Кровавое золото Еркета (СИ)
— То хороший знак, господин майор — у нас еще один полк конницы будет, причем полный, в пять сотен. Пусть его мурза Тевкелев примет — воин опытный, промашки не допустит, и охулки на руку держать не будет. А у нас каждый служивый человек сейчас на счету. Седьмица до выступления токмо одна осталась, время торопит.
Бекович мысленно загнул пальцы на руке — лейтенант князь Урусов с кораблями, что на второй день вышел из Гурьевского городка, уже должен к Тюп-Карагану подплывать. Взять подкреплений больше неоткуда, а великий Суворов не зря говорил — «идешь в бой, снимай коммуникацию». Так что приходится действовать по совету гениального полководца…
Глава 8
— Наконец до разума нашего князюшки дошло, что держать невмочь людишек в столь гиблых местах! Вот его Христос и покарал за гордыню и спесь непомерную, за все зло, что душам православным причинил да погубил их бессчетно в сих краях гиблых!

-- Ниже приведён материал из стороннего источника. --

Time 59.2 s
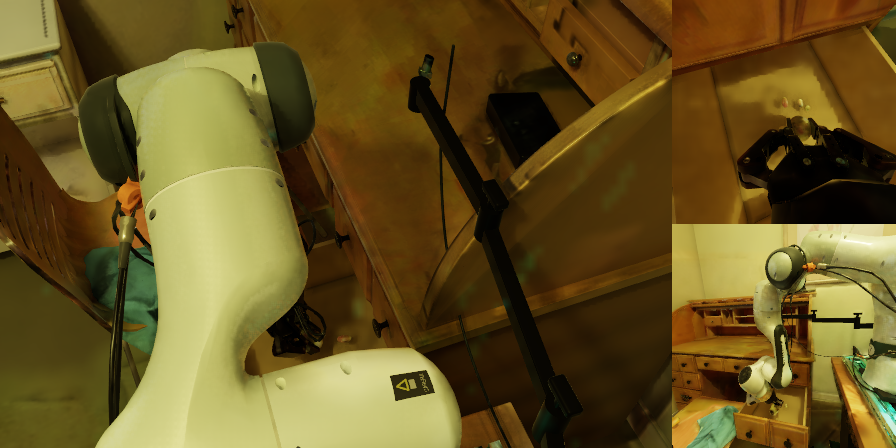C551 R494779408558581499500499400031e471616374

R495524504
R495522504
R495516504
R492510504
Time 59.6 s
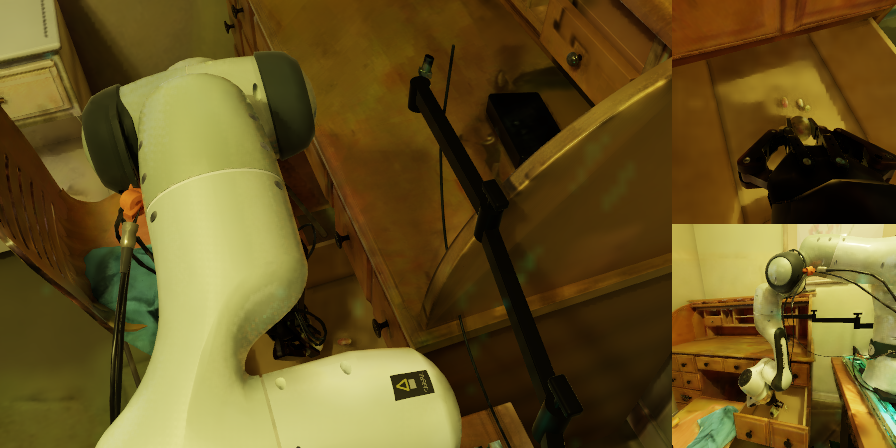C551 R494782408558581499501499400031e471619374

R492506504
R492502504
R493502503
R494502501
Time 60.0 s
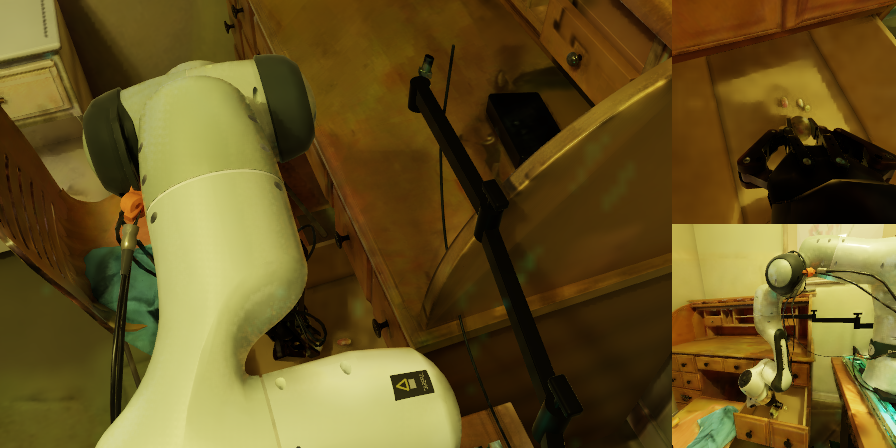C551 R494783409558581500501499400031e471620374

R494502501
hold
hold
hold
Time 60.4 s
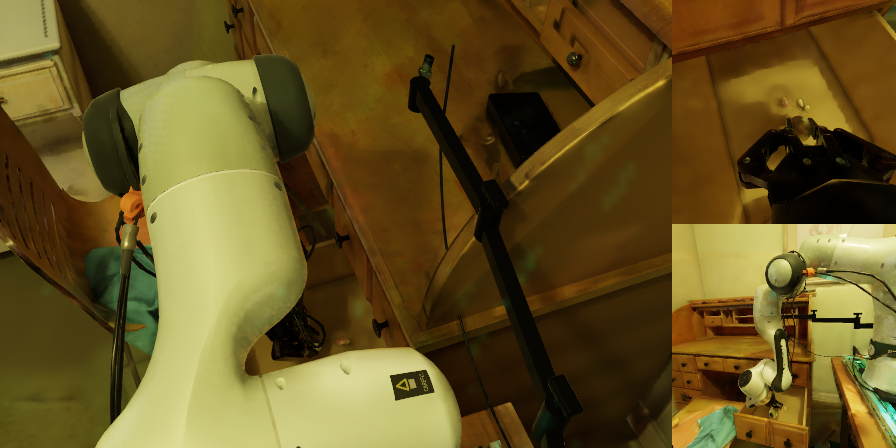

Командир Пензенского полка, небольшого роста столбовой дворянин полковник Хрущов не смог сдержать идущего из глубины души негодования. Целый год ему пришлось торчать в этой дыре на гиблом берегу Каспия, самому мучиться и солдат хоронить в каменистой земле, чтобы до начальника дошло, что нужно иное место искать для крепости, для жизни пригодное. Либо увозить служивых немедленно, а то тут все передохнут как мухи. Без всякой для отечества пользы сгинут в краю чужедальнем.
В худом месте князь Бекович-Черкасский выбрал место для строительства крепости, нареченной именем святого Петра. Колодцев тут не было, казахи их не копали — хотя чуть дальше в пустыню, покрытую местами травой и колючками, «копанки» были, но уж больно далеко от побережья — сутки на коне ехать придется.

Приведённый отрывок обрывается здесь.